Die Kurzarbeit ist leider zu einem Dauerzustand geworden, weshalb es bei der betrieblichen Altersversorgung (bAV) zu Fragen und Problemen kommen kann. Arbeitgeber geraten in finanzielle Engpässe und melden beim Tarifpartner oder beim Betriebsrat eine Anpassung hinsichtlich der Aufbringung der Beiträge an.
Bei der Beratung von Betriebsräten und Arbeitnehmern ist jeder Einzelfall gesondert zu betrachten: Die unterschiedlichen Versorgungszusagen/-ordnungen und Durchführungswege, die Art der Finanzierung und das Kleingedruckte der Versicherungsbedingungen beeinflussen die rechtliche Situation und damit die konkreten Handlungsoptionen.
Ungeachtet der Details ist es wichtig, einige Grundsätze zu kennen und zu beachten. Nachfolgend die wichtigsten Fragen und Antworten aus Arbeitnehmersicht:
1. Spezialregelung in der Versorgungsordnung?
Vor allem anderen ist zu prüfen, ob die Versorgungsordnung, die in Form eines Tarifvertrages, einer Betriebsvereinbarungen oder einer individualrechtlichen Zusage besteht, eine Regelung zur Kurzarbeit vorsieht. Speziell in Tarifverträgen kann der Fall des Bezuges einer Lohnersatzleistung und/oder des Kurzarbeitergeldes gesondert geregelt sein.
2. Arbeitgeberfinanzierte bAV
Soweit die bAV oder Bestandteile der bAV arbeitgeberfinanziert sind, kann sich die Frage ergeben, ob Kurzarbeit den Arbeitgeber arbeitsrechtlich dazu berechtigt, die von ihm finanzierten Beiträge zur bAV zu kürzen.

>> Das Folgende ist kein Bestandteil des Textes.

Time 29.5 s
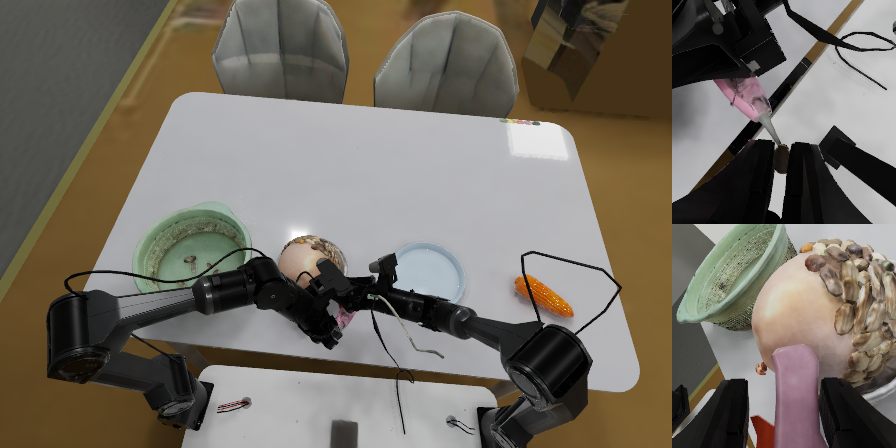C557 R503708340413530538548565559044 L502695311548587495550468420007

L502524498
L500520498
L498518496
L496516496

- Wird eine bAV mittels Versicherung (z. B. Direktversicherung) finanziert, liegt in der Regel eine beitragsorientierte Leistungszusage (BOLZ) vor: Der Arbeitgeber sagt die Zahlung bestimmter Beiträge zu, aus der sich eine bestimmte Leistung ergibt. Ob der Beitrag – ggf. auch nur vorübergehend – gesenkt werden kann, richtet sich nach der Ausgestaltung der Zusage.
o Ist der Beitrag an das zu zahlende Arbeitsentgelt gekoppelt (X % des Arbeitsentgeltes), sinkt der Beitrag schon automatisch mit der Reduzierung des Gehaltes in Folge der Kurzarbeit.
o Hat der Arbeitgeber einen Beitrag in Höhe eines festen Betrages zugesagt und zahlt er diesen – vorübergehend – nicht weiter, kommt es dadurch zu einer Absenkung der Versorgungsleistungen, die aber aufgrund der wirtschaftliche Notlage zulässig sein könnte. Dabei ist immer zu prüfen, was in der Versorgungszusage im Detail geregelt ist und wie sich die wirtschaftliche Lage des Arbeitgebers darstellt; eine etwaige Kürzung muss im Rahmen einer Verhältnismäßigkeitsprüfung abgewogen werden.
- Bei einer reinen Leistungszusage hat der Arbeitgeber eine bestimmte Leistung zugesagt und die Leistung nicht mit der Zahlung bestimmter Beiträge verknüpft; allein die Kurzarbeit führt nicht zur Kürzung der zugesagten Leistung. Hat der Arbeitgeber zur Finanzierung der Zusage – wie üblich – eine Rückdeckungsversicherung abgeschlossen und wendet er die zur Ausfinanzierung notwendigen Beiträge vorübergehend nicht auf, entsteht eine Finanzierungslü>
3. Arbeitnehmerfinanzierte bAV (Entgeltumwandlung)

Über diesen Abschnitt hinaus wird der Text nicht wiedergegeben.